Thursday, January 23, 2014

Why Are American Colleges Obsessed With 'Leadership'?; Atlantic, 1/22/14

Tara Isabella Burton, Atlantic; Why Are American Colleges Obsessed With 'Leadership'? :
"Earlier this month, more than 700,000 students submitted the Common Application for college admissions. They sent along academic transcripts and SAT scores, along with attestations of athletic or artistic success and—largely uniform—bodies of evidence speaking to more nebulously-defined characteristics: qualities like—to quote the Harvard admissions website—“maturity, character, leadership, self-confidence, warmth of personality, sense of humor, energy, concern for others and grace under pressure.”
Why are American colleges so interested in leadership?...
As Lan Liu, author of Beyond the American Model, puts it in a piece for the Harvard Business Review, “Leadership is culture-specific. Unfortunately, this theme has been unduly overshadowed by the bias, which is often an American one, toward the pursuit of a universal model of leadership.”...
Certainly, it's worth asking if assumptions about “leadership,” culturally-specific and quintessentially American as they are, penalize candidates from different cultural backgrounds, where leadership—particularly among adolescents—might take different forms, or be discouraged altogether.

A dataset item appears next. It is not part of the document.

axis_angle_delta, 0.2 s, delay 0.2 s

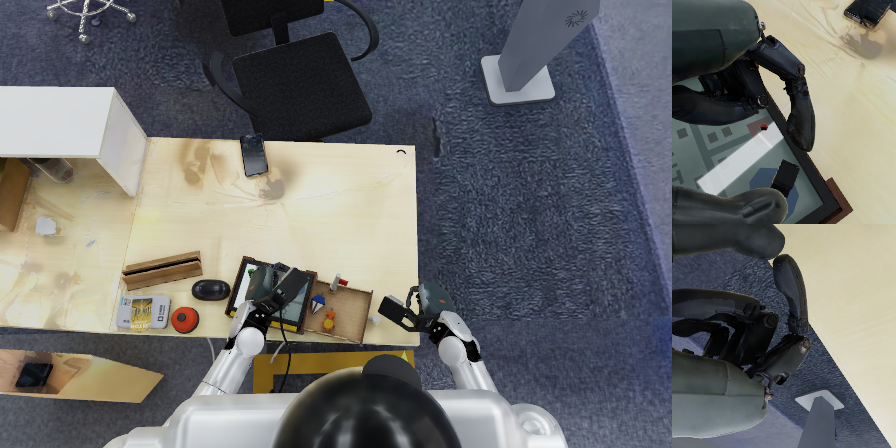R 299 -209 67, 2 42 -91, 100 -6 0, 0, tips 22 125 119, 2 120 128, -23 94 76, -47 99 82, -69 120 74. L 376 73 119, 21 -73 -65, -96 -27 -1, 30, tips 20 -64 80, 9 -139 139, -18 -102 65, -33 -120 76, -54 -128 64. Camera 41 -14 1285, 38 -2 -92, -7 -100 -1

College admissions has come a long way in recognizing how candidates from different backgrounds and different levels of opportunity might present themselves differently. At its best, the holistic admissions process allows admissions officers to assess test scores and grades in context. But so too it’s worth looking at the context of the personal qualities admissions officers value. Do we need a graduating class full of leaders? Or should schools actively seek out diversity in interpersonal approaches—as they do in everything else?"